Intelligence-based medicine最新文献

Purpose

This study aimed to stratify eyes with keratoconus (KC) based on longitudinal changes in all Pentacam parameters into clusters using unsupervised machine learning, with the broader objective of more clearly defining the characteristics of KC progression.

Methods

A data-driven cluster analysis (hierarchical clustering) was undertaken on a retrospective cohort of 1017 kC eyes and 128 control eyes.
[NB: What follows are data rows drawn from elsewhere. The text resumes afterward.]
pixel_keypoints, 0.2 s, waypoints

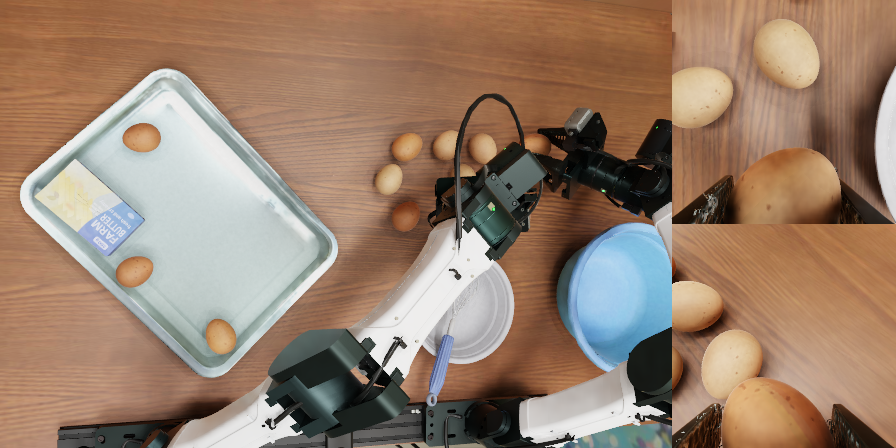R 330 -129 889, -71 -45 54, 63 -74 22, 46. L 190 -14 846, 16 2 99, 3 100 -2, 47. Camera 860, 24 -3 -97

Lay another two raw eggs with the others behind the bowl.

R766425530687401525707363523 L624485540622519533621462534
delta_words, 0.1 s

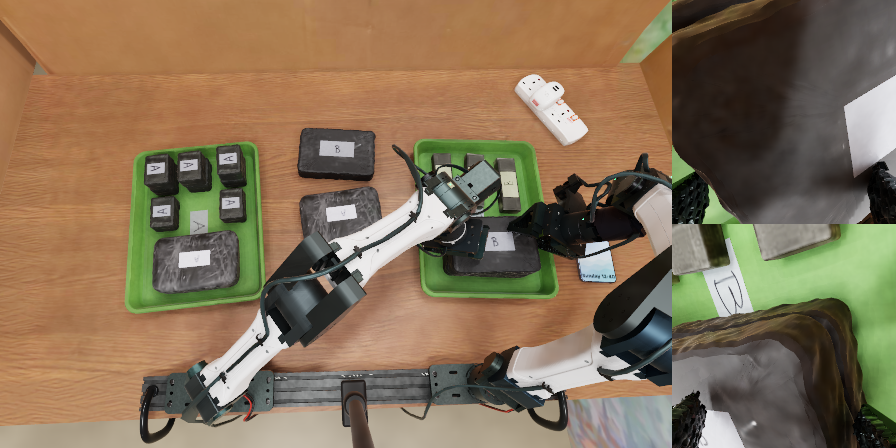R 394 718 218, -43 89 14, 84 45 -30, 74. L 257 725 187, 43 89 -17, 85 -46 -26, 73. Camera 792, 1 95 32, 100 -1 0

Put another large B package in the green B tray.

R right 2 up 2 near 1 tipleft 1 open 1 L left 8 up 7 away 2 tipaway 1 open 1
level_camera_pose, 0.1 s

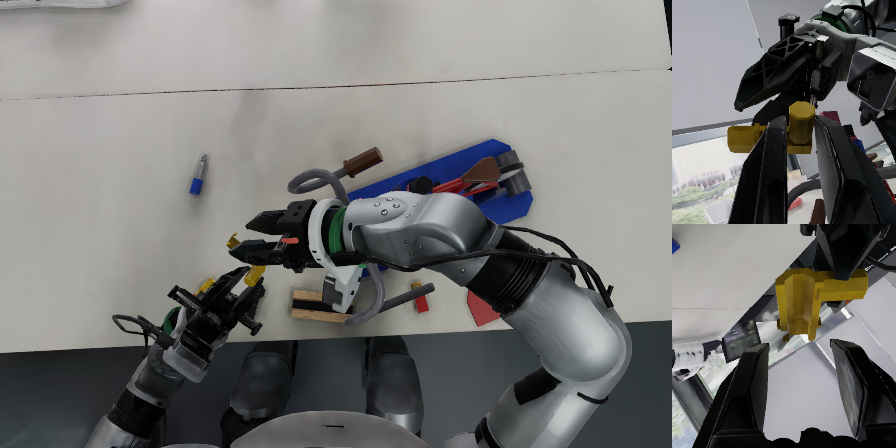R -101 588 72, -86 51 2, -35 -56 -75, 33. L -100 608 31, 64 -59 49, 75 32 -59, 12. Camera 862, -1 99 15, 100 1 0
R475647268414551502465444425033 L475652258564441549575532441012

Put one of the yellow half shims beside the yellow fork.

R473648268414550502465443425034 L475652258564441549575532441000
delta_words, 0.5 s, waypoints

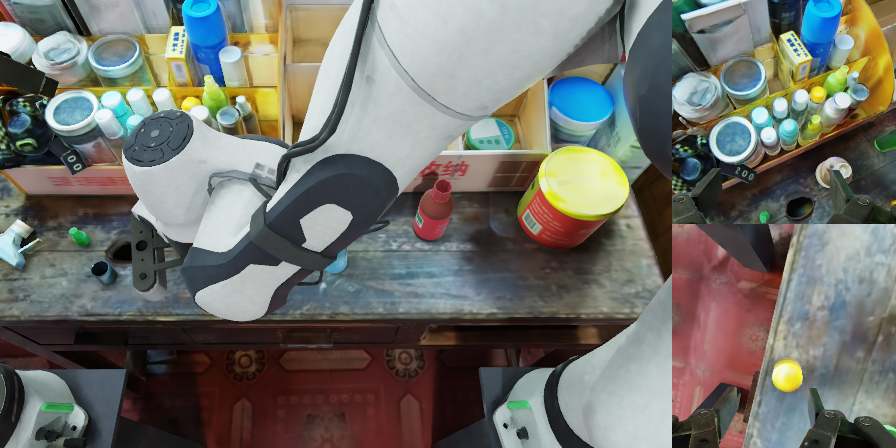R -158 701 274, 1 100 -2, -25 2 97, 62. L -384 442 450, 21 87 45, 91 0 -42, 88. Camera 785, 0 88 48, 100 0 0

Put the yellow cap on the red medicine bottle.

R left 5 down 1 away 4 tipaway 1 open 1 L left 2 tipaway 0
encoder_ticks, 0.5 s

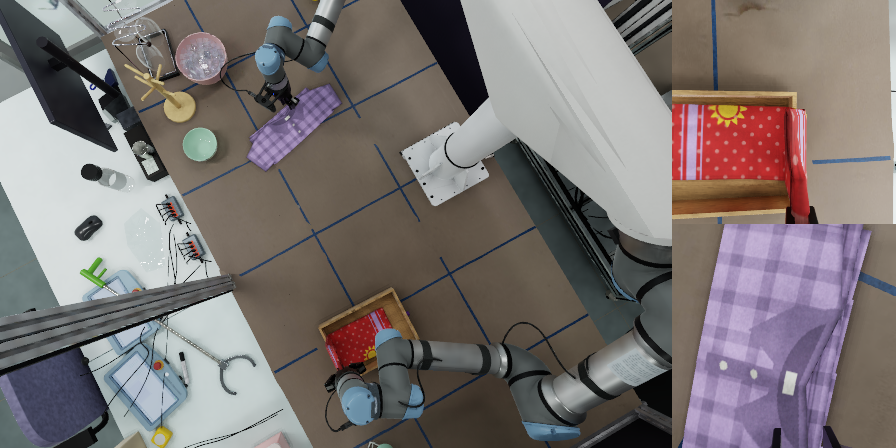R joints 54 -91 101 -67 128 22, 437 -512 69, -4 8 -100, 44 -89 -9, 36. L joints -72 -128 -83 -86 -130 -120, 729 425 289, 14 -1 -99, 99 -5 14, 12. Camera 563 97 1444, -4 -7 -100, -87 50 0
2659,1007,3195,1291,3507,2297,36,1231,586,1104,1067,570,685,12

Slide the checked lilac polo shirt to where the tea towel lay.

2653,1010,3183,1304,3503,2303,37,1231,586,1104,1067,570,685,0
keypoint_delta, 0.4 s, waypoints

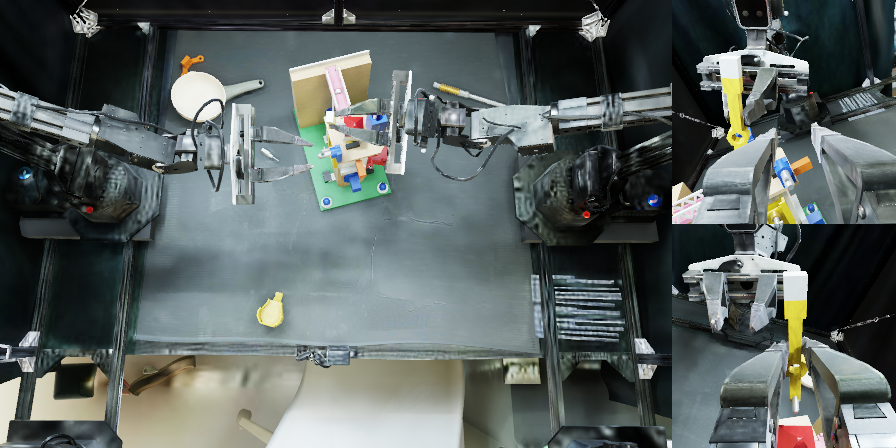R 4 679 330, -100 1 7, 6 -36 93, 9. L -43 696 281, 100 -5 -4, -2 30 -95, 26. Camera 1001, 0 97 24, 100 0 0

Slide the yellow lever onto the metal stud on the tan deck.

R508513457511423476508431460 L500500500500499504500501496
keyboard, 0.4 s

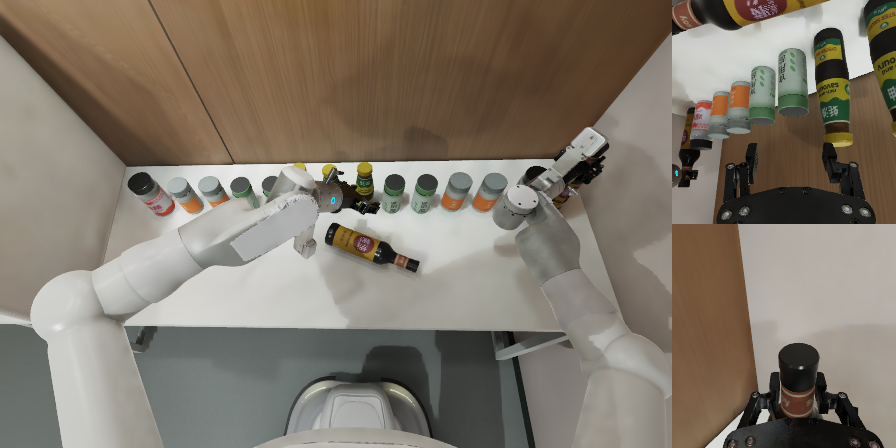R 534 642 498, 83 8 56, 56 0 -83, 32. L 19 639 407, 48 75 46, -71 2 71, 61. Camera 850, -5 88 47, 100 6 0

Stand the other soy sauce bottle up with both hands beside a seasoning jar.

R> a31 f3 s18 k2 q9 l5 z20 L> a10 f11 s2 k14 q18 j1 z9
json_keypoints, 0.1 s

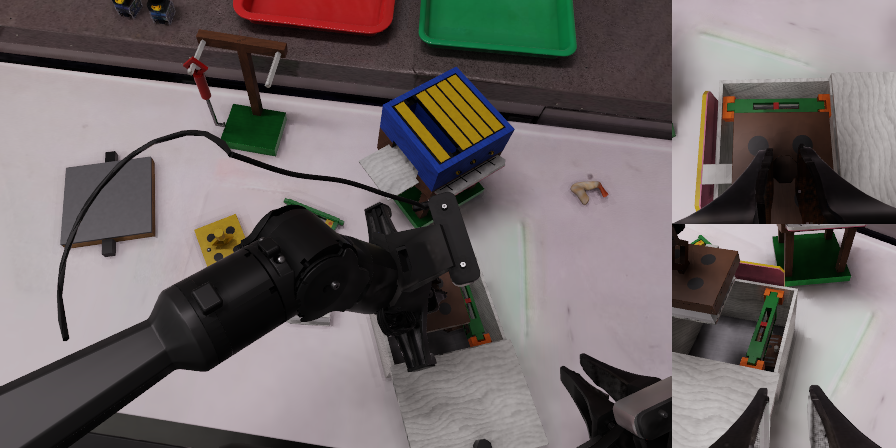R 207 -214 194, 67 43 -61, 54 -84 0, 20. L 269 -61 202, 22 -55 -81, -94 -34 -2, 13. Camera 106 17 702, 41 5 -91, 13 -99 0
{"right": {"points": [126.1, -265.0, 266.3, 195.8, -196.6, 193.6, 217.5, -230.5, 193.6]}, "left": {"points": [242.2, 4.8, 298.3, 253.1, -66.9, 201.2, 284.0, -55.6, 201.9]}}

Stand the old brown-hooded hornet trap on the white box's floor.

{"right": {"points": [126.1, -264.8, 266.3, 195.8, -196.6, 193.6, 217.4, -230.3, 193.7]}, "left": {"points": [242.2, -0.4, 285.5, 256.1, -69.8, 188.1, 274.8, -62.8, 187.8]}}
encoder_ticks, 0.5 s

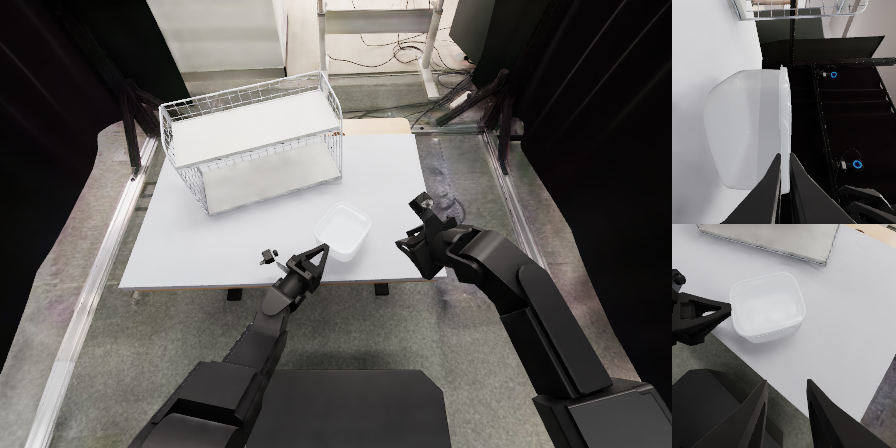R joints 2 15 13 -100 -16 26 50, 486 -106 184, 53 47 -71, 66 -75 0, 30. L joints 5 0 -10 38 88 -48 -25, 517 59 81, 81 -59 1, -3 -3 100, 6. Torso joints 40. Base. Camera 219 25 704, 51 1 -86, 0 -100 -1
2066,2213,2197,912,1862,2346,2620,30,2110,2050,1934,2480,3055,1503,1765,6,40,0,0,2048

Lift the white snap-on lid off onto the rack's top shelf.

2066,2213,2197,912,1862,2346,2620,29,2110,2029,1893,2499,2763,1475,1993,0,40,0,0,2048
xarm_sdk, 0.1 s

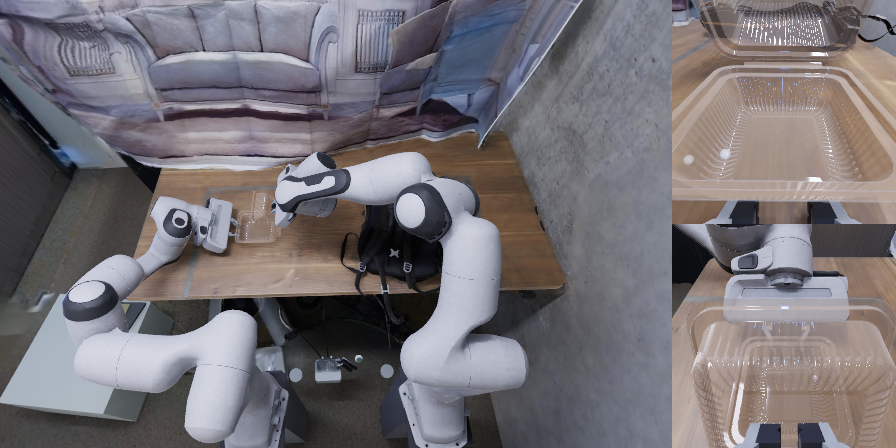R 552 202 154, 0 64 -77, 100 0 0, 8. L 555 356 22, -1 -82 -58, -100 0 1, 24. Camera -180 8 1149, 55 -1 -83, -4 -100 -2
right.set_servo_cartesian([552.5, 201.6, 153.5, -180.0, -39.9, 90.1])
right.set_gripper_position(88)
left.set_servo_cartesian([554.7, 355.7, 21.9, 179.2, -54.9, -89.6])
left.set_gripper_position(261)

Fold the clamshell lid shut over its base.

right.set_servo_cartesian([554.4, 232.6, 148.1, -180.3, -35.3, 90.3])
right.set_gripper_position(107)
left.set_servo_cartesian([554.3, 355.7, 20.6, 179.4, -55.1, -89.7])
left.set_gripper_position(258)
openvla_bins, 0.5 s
Clusters were derived using 6-month tomographical change in individual eyes from analysis of the reduced dimensionality parameter space using all available Pentacam parameters (406 principal components). The optimal number of clusters was determined by the clustering's capacity to discriminate progression between KC and control eyes based on change across parameters. One-way ANOVA was used to compare parameters between inferred clusters. Complete Pentacam data changes at 6, 12 and 18-month time points provided validation datasets to determine the generalizability of the clustering model.

Results

We identified three clusters in KC progression patterns. Eyes designated within cluster 3 had the most rapidly changing tomographical parameters compared to eyes in either cluster 1 or 2. Eyes designated within cluster 1 reflected minimal changes in tomographical parameters, closest to the tomographical changes of control (non-KC) eyes. Thirty-nine corneal curvature parameters were identified and associated with these stratified clusters, with each of these parameters changing significantly different between three clusters. Similar clusters were identified at the 6, 12 and 18-month follow-up.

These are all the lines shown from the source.